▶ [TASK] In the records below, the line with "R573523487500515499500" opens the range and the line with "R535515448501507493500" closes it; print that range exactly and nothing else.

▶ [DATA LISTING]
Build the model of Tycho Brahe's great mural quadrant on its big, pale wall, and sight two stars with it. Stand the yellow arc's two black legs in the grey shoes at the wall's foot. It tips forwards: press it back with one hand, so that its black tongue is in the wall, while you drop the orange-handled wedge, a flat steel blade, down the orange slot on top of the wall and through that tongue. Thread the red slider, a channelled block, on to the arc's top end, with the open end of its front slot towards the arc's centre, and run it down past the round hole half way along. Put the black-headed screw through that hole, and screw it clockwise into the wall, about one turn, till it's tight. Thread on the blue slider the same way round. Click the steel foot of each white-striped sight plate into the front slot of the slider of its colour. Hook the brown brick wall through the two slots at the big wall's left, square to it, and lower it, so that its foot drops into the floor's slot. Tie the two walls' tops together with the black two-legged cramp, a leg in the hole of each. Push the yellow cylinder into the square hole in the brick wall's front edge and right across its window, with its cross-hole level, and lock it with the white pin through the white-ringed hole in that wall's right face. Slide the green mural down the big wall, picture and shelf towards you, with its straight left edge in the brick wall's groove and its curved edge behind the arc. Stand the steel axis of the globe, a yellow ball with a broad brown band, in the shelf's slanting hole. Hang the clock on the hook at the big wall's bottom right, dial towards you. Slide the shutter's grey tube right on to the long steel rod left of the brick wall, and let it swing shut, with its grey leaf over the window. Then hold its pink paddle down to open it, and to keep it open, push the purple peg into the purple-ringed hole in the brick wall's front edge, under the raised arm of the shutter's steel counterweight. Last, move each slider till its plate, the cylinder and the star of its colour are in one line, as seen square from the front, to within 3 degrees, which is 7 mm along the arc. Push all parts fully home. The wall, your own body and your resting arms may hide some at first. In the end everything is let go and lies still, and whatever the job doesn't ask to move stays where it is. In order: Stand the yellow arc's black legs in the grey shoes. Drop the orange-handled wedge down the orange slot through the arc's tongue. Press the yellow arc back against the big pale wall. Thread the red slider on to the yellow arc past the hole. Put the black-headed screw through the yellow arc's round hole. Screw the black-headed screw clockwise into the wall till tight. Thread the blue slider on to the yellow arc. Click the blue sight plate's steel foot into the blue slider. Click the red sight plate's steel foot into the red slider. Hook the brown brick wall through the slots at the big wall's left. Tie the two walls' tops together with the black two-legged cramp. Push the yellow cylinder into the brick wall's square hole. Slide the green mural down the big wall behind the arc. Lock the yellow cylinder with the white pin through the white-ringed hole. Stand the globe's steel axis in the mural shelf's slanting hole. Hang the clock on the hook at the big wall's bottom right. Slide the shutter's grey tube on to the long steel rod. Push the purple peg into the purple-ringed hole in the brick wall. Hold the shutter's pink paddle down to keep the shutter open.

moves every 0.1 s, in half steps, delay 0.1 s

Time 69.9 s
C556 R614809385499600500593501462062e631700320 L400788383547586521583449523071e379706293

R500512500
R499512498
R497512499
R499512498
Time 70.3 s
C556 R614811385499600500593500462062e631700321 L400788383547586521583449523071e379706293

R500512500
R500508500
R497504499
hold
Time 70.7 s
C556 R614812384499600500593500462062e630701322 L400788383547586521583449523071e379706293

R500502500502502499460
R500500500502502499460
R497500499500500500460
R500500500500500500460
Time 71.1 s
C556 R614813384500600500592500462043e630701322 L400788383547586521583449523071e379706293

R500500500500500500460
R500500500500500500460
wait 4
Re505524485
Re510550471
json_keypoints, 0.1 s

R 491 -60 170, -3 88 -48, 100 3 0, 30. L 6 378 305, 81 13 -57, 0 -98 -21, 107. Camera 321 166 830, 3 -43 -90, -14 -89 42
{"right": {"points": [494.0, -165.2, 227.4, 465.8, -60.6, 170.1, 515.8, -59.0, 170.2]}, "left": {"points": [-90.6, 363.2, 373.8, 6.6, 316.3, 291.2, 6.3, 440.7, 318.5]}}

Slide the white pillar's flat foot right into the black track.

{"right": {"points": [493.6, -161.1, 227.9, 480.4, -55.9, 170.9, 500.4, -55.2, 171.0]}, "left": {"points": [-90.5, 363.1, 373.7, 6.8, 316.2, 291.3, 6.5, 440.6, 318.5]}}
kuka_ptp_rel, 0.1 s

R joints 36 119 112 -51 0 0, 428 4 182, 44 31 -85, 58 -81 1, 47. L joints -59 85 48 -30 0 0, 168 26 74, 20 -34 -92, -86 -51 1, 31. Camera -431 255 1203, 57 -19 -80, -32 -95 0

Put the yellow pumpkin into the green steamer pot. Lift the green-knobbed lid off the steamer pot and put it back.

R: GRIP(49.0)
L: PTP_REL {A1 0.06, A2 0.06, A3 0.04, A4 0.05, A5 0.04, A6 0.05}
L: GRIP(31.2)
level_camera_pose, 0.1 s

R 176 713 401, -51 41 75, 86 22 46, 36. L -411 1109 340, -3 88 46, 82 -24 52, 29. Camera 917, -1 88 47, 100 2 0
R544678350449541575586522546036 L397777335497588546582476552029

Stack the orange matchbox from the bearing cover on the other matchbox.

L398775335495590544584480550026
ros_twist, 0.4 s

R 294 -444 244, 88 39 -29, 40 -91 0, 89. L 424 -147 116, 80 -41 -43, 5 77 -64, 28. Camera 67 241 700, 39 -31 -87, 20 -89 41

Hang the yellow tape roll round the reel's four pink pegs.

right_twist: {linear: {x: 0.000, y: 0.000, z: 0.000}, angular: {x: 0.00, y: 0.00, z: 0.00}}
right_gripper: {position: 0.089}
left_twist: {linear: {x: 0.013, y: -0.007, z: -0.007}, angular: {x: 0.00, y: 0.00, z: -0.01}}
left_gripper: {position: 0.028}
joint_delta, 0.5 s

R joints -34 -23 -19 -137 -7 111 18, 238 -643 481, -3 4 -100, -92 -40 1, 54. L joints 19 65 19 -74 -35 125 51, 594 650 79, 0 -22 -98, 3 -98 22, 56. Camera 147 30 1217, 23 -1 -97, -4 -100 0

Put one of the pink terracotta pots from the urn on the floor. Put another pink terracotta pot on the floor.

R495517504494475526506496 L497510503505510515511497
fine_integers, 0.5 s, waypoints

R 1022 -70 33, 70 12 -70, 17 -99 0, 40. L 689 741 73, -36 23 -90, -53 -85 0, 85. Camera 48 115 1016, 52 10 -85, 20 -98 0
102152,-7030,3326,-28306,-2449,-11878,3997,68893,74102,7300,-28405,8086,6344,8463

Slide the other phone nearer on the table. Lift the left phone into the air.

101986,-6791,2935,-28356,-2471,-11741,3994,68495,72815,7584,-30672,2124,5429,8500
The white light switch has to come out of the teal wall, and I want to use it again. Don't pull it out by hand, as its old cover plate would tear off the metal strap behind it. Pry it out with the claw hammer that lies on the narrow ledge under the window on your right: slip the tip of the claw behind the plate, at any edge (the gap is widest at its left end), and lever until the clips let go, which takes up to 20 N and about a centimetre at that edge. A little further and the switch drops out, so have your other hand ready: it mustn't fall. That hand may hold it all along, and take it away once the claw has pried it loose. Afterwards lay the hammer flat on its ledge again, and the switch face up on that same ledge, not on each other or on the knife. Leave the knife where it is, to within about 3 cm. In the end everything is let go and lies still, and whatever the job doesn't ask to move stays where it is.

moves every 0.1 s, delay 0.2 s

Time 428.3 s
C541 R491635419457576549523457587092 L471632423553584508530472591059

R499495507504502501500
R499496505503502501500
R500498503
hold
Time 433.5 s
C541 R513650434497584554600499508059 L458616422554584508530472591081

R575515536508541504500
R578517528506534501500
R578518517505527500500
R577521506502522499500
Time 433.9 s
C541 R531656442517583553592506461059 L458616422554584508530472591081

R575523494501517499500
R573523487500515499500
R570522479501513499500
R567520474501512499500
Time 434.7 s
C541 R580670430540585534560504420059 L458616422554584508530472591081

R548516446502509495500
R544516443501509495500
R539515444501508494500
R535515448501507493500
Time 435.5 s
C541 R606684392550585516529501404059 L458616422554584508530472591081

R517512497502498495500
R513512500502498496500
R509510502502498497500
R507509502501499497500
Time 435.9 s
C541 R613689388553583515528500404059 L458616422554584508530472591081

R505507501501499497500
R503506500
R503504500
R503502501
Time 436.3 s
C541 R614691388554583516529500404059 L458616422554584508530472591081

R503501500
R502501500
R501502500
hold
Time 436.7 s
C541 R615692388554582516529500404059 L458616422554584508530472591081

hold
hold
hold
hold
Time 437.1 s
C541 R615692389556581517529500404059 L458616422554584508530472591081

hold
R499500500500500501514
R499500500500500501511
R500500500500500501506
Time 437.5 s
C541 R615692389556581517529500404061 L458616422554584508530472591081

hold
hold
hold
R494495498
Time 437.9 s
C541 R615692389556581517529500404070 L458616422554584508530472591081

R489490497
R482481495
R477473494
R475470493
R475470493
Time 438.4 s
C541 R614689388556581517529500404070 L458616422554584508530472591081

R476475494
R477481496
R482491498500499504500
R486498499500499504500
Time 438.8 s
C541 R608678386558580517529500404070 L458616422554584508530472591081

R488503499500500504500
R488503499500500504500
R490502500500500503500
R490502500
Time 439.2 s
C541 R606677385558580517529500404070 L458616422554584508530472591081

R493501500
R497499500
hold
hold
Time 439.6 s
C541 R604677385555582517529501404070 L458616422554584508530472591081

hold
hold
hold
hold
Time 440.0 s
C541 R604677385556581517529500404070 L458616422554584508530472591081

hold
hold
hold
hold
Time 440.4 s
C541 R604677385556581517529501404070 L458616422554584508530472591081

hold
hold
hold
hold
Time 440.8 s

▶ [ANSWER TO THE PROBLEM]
R573523487500515499500
R570522479501513499500
R567520474501512499500
Time 434.7 s
C541 R580670430540585534560504420059 L458616422554584508530472591081

R548516446502509495500
R544516443501509495500
R539515444501508494500
R535515448501507493500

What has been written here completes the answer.